Wielki artysta, wielki twórca, wielki człowiek. Dzięki niemu powojenna scena teatralna kwitła i błyszczała wszelkimi kolorami tęczy. Piątego sierpnia, po długiej chorobie odszedł z tego świata przykład i guru reżyserskiego światka – Erwin Axer.

Trudno o człowieka bardziej utalentowanego i bardziej skromnego od Axera. W swoich sztukach kierował się zawsze umiarem i klasyczną wizją piękna. Być może właśnie to sprawiło, że stał na czele powojennego teatru. Po wojnie bowiem został reżyserem Teatru Współczesnego, który początkowo mieścił się w Łodzi.

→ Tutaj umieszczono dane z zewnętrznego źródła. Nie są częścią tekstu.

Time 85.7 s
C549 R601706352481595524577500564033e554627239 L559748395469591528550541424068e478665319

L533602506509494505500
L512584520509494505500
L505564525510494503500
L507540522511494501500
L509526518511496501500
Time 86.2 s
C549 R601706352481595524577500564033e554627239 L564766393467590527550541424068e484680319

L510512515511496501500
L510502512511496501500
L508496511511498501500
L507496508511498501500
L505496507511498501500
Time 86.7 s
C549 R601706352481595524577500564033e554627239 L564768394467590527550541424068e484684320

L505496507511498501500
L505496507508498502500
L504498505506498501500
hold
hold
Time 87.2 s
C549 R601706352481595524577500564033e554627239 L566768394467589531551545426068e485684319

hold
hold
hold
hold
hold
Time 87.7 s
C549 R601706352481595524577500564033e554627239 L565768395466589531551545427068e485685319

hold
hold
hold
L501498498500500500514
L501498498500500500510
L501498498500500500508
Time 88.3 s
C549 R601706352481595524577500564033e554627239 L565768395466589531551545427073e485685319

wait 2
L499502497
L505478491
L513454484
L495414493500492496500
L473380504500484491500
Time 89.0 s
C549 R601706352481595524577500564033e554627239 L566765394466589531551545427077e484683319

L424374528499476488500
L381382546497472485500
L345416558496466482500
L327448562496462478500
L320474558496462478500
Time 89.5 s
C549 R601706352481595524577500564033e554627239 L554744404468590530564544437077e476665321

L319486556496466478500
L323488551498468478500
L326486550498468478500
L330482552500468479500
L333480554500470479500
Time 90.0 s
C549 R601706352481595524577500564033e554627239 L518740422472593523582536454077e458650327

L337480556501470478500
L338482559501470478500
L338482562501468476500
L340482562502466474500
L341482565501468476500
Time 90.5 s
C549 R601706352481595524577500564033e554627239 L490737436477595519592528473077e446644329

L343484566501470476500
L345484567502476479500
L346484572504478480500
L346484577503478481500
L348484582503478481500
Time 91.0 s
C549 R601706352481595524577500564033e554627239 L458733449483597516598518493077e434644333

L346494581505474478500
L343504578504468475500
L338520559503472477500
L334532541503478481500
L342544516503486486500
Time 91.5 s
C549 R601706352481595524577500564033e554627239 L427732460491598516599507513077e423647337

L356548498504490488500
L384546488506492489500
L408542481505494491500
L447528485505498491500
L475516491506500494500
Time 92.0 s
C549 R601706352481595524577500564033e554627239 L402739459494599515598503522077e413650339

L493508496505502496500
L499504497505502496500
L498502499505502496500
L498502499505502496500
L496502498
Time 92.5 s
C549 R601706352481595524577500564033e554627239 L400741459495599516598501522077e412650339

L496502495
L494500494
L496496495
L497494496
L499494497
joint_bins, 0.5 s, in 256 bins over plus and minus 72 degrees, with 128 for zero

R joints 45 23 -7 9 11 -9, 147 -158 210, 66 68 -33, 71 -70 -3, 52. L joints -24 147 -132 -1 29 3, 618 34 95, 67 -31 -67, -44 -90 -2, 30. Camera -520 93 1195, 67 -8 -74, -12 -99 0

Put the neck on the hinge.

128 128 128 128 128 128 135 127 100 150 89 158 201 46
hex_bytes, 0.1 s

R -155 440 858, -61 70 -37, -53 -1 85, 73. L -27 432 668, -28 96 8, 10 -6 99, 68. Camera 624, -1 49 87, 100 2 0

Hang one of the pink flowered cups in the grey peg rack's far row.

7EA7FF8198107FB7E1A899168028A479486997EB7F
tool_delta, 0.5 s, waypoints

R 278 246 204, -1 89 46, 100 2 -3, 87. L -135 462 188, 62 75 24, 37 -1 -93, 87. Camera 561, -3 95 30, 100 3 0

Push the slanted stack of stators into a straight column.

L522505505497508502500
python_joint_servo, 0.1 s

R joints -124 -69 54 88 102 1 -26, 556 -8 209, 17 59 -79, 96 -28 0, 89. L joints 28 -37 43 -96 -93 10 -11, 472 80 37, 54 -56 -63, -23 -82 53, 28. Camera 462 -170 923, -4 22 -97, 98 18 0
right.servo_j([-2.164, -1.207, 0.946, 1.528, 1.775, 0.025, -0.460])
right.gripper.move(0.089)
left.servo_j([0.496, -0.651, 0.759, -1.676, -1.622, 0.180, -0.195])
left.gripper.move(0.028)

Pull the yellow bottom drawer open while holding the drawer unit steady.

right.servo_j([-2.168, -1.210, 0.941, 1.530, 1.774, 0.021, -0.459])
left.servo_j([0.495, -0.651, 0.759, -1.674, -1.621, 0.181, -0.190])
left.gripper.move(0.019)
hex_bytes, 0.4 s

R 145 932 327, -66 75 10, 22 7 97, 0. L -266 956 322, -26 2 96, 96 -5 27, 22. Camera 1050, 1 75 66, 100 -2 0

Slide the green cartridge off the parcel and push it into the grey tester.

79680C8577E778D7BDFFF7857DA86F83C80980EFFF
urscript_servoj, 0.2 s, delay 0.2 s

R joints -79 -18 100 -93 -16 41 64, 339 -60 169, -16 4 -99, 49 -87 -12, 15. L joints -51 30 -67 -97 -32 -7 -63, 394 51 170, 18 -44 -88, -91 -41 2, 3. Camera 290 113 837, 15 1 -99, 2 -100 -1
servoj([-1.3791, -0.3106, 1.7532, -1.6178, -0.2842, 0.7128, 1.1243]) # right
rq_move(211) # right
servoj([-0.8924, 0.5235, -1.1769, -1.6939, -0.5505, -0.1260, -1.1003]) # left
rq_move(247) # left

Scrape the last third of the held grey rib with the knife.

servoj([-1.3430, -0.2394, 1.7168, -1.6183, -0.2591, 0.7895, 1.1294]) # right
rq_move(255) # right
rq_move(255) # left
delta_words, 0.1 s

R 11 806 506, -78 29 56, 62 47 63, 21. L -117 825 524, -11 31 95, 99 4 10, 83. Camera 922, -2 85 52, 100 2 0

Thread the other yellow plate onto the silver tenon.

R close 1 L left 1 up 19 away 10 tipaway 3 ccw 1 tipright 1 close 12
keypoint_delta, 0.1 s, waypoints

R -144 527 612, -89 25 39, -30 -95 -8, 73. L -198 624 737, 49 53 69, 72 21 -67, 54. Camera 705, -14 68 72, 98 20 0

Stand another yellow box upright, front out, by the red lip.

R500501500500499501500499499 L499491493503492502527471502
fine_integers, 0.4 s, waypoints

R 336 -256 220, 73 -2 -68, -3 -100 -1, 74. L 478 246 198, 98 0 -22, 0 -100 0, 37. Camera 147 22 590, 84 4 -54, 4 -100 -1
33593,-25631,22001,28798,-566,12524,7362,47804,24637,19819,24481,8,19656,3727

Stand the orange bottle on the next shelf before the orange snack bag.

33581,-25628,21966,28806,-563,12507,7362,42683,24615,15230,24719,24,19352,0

Jego talent i pasja w przekazywaniu na scenie swoich wizji zostały docenione nie tylko na Polskiej scenie. O Axera upominały się również inne kraje, gdzie reżyserował. Między innymi Niemcy, Związek Radziecki, Holandia, Szwajcaria czy Stany Zjednoczone. Obrazy, które tworzył na deskach teatru docierały i poruszały każdego.

Nie ograniczał się jednak tylko do reżyserowania. Był autorem wielu felietonów i krótszych tekstów literackich. Wydał kilka książek takich jak: „Listy ze sceny”, „Sprawy teatru”, „Ćwiczenia pamięci”, „Kłopoty młodości, kłopoty starości”.

Jako czynny działacz powstania warszawskiego został oznaczony Krzyżem Wielkiego Orderu Odrodzenia Polski oraz Krzyżem Oficerskim Orderu Odrodzenia Polski.

„Zamknął oczy, a razem z nimi zamknął niezwykle ważny rozdział historii polskiego teatru”.